In some cases, though, there is still PII that can get into a data lake. For those cases, Databricks enables administrators to perform queries to selectively identify potential PII data records.
Improving automation and data management at scale
Another key set of enhancements in the Databricks platform update are for automation and data management.
Meyer explained that historically, each of Databricks’ customers had basically one workspace in which they put all their users. That model doesn’t really let organizations isolate different users, however, and has different settings and environments for various groups.

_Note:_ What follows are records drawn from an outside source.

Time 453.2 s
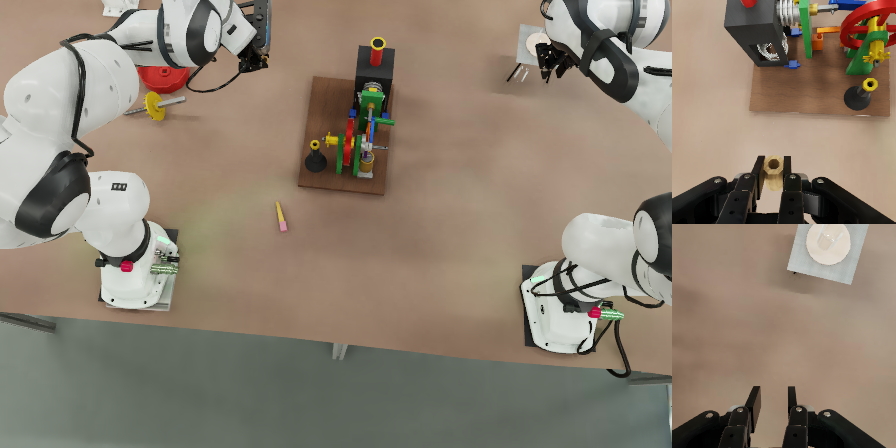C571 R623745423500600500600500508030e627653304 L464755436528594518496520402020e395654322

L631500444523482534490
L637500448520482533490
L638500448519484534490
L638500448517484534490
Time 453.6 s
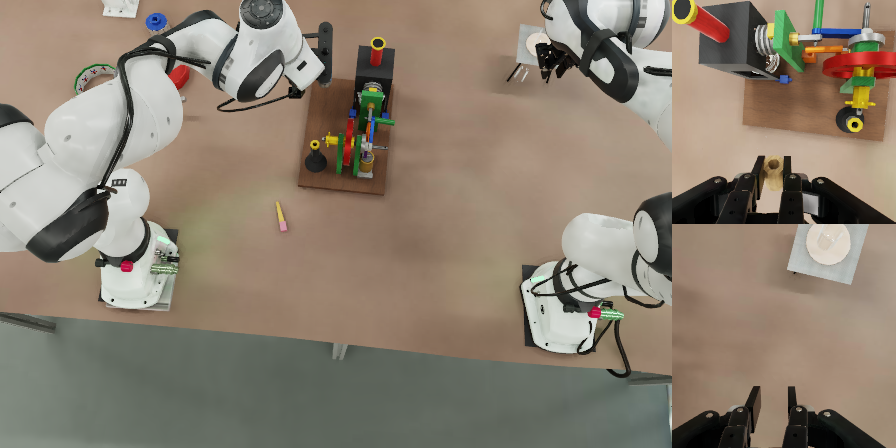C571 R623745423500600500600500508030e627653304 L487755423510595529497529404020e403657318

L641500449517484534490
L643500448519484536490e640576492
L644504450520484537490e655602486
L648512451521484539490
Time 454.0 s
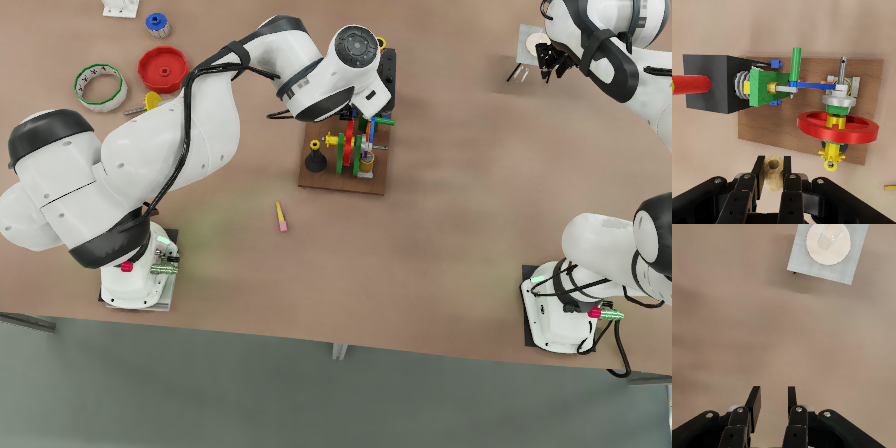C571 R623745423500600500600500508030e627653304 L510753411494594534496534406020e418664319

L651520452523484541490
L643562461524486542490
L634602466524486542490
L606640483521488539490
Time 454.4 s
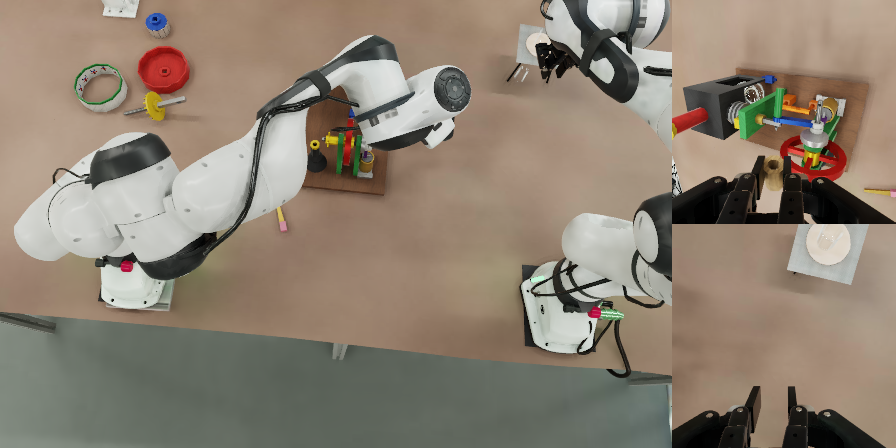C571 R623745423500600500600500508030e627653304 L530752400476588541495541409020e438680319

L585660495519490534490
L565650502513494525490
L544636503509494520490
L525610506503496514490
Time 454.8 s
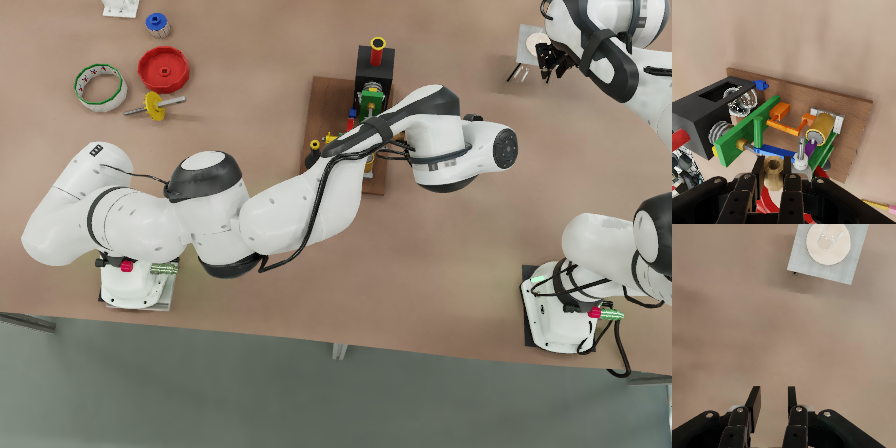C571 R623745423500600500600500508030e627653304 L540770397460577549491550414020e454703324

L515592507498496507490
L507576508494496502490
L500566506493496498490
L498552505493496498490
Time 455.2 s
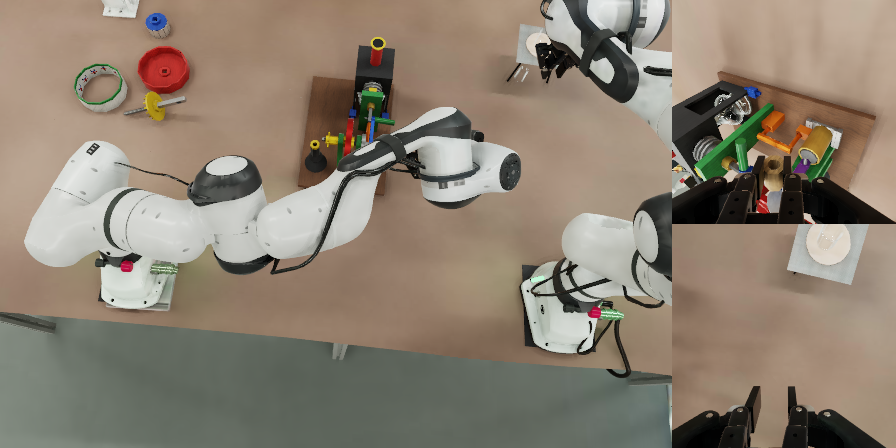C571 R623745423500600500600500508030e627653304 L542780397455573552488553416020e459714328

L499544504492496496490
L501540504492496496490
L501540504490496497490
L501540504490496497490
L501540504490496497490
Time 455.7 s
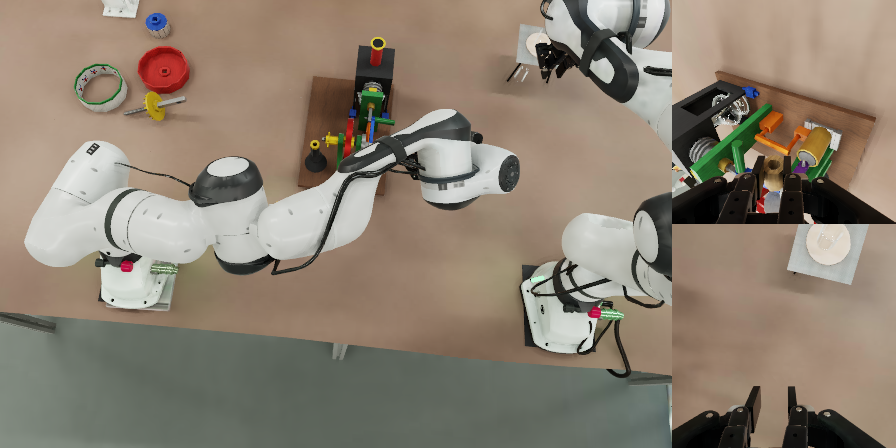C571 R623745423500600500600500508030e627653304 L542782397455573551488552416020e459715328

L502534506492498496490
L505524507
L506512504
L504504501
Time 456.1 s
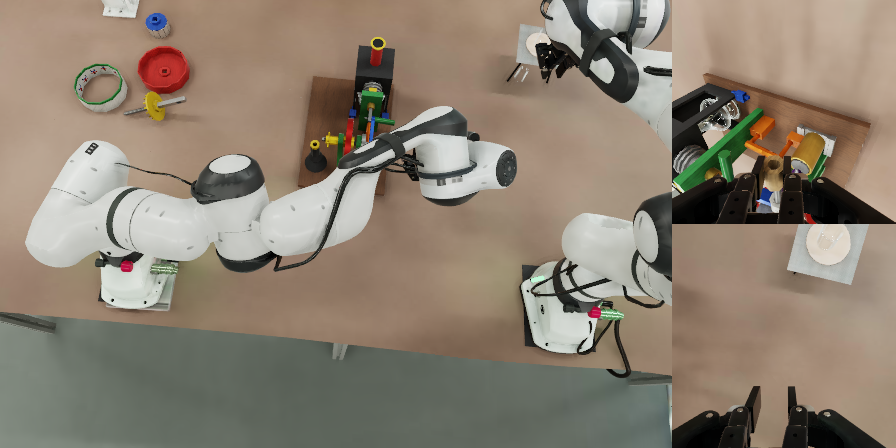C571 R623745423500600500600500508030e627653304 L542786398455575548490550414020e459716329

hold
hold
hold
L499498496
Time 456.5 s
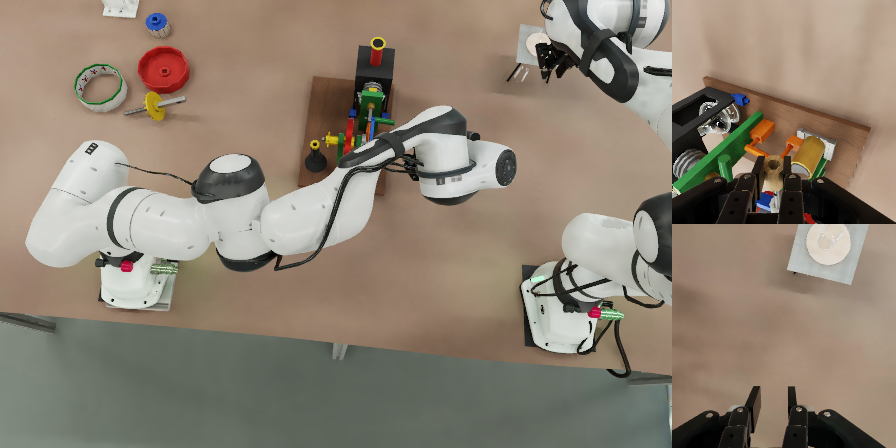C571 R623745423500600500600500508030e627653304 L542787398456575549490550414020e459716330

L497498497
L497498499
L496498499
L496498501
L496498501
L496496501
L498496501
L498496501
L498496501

To that end, Databricks now enables customers to have multiple workspaces to better manage and provide capabilities to different groups within the same organization. Going a step further, Databricks now also provides automation for the configuration and management of workspaces.
Delta Lake momentum grows
Looking forward, the most active area within Databricks is with the company’s Delta Lake and data lake efforts.
Delta Lake is an open source project started by Databrick and now hosted at the Linux Foundation. The core goal of the project is to enable an open standard around data lake connectivity.
“Almost every big data platform now has a connector to Delta Lake, and just like Spark is a standard, we’re seeing Delta Lake become a standard and we’re putting a lot of energy into making that happen,” Meyer said.
Other data analytics platforms ranked similarly by Gartner include Alteryx, SAS, Tibco Software, Dataiku and IBM. Databricks’ security features appear to be a differentiator.